Kiai tersenyum samar. “Aku.”
Ia menatap langit-langit musala, lalu berkata pelan, “Aku ingin tahu, siapa santri pertama yang berani menggunakannya untuk dakwah. Dan ternyata, itu kamu.”
Air mata Alya jatuh. “Tapi, Yai… saya gagal menjaga niat itu.”
Kiai tersenyum, “Kadang, kegagalan justru cara Allah menyingkapkan makna ikhlas. Kau bukan kehilangan video, Alya. Kau sedang disucikan dari pujian.”
Malam turun. Pesantren kembali tenang. Di bawah sinar bulan, Alya membuka laptopnya sekali lagi. Layar menyala pelan, dan di situ muncul folder baru “Langit Pesantren-03.”
Ia membuka. Di dalamnya, hanya ada satu file video tanpa nama. Ia klik. Suara lembut mengalun: “Santri bukan tentang tempat kau menunduk, tapi tentang bagaimana kau menegakkan cahaya.”
Alya tertegun. Ia tak pernah merekam suara itu. Tapi suaranya terdengar seperti perpaduan antara dirinya, Faris, dan… suara Kiai.
Sejak malam itu, tak ada yang tahu siapa yang mengunggah video “Santri di Ruang Ketiga” yang muncul lagi di dunia maya—tanpa nama, tanpa wajah, hanya suara dan cahaya. Tapi setiap kali Hari Santri tiba, video itu kembali muncul, entah dari mana, dan ribuan orang merasa disentuh olehnya.
Beberapa santri bersumpah melihat bayangan berjubah putih di ruang gudang malam itu—meninggalkan aroma kayu cendana yang lembut. Alya hanya tersenyum.
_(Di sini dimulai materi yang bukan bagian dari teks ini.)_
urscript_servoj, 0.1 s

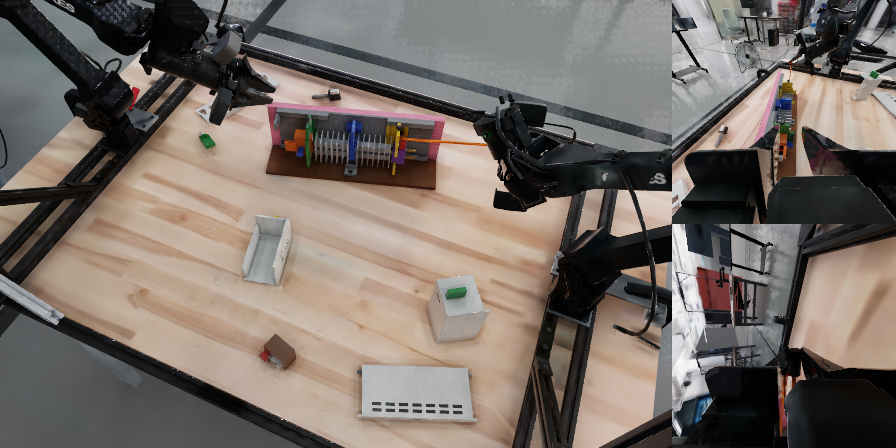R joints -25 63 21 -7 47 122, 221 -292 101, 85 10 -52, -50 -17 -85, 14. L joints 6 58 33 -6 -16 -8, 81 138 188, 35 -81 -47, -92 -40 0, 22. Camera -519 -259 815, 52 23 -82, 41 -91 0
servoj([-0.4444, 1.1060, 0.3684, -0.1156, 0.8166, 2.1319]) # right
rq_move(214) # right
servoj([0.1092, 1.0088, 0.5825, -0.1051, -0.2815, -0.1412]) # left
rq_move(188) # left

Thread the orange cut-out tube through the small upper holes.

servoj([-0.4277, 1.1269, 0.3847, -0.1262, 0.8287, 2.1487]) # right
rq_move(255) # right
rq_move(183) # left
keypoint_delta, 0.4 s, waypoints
Ia tahu, sebagian rahasia pesantren memang tidak ditulis di kitab, tapi di langit.
Dan di halaman terakhir bukunya, ia menulis satu kalimat:
“Jika doa adalah cahaya, maka santri adalah lentera yang berjalan di antara dua dunia—dunia ilmu, dan dunia yang mencari makna ilmu itu.”